Однако центральным событием той эпохи бесспорно стало окончательное приручение коня. Не лев, а именно конь был тогда царственным животным. Об этом свидетельствуют находки археологов: например, каменный скипетр в виде конской головы, обнаруженный на северо-западном побережье Черного моря и датируемый 4-м тысячелетием до н. э., или нечто вроде каменного жезла, увенчанного конской головой, — из Восточного Казахстана, изготовленное чуть позже.
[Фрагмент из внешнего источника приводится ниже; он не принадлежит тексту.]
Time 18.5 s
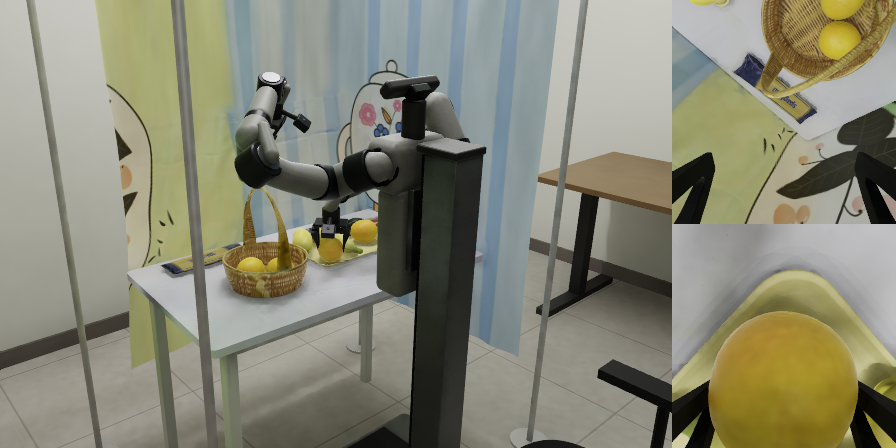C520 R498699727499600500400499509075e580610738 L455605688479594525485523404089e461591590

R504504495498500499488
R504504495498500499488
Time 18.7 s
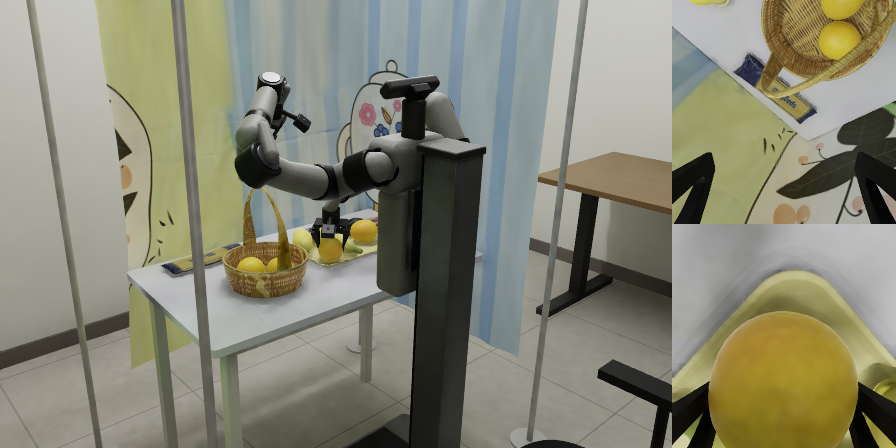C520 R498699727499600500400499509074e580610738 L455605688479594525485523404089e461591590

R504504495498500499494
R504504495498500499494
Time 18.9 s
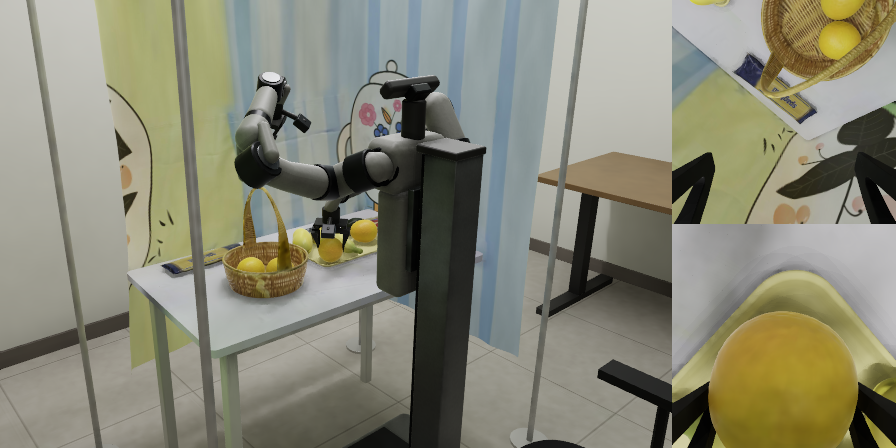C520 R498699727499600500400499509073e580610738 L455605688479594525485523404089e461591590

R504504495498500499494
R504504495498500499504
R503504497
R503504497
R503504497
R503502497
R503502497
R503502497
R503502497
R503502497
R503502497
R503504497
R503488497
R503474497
Имена, включающие в себя «ашва» (конь), нередки в индийских мифах: река Ашванади, «конское» Мировое Дерево ашваттха («конским» было и Мировое Дерево скандинавов — Иггдрасиль, что означает «конь Игга», то есть Одина), царь Ашвапати, змеиный принц Ашвасена, жрец и воин Ашваттхаман. В тюркских языках им соответствуют имена на «асп»: иранские цари Арджасп, Гершасп, Гуштасп, Лухрасп, Шидасп. Все они были когда-то тотемами, потому и носили такие имена только монархи или выдающиеся личности. Но известны и исторические персонажи с «конским» именем, например, хан Аспарух («славный конями»), основатель Болгарского царства, явившийся на Балканы со своим народом с далекого востока, и Гошасп, или Гиштасп, — отец персидского царя Дарайвауша. И даже целые племена — ариаспы, каспы (каспии).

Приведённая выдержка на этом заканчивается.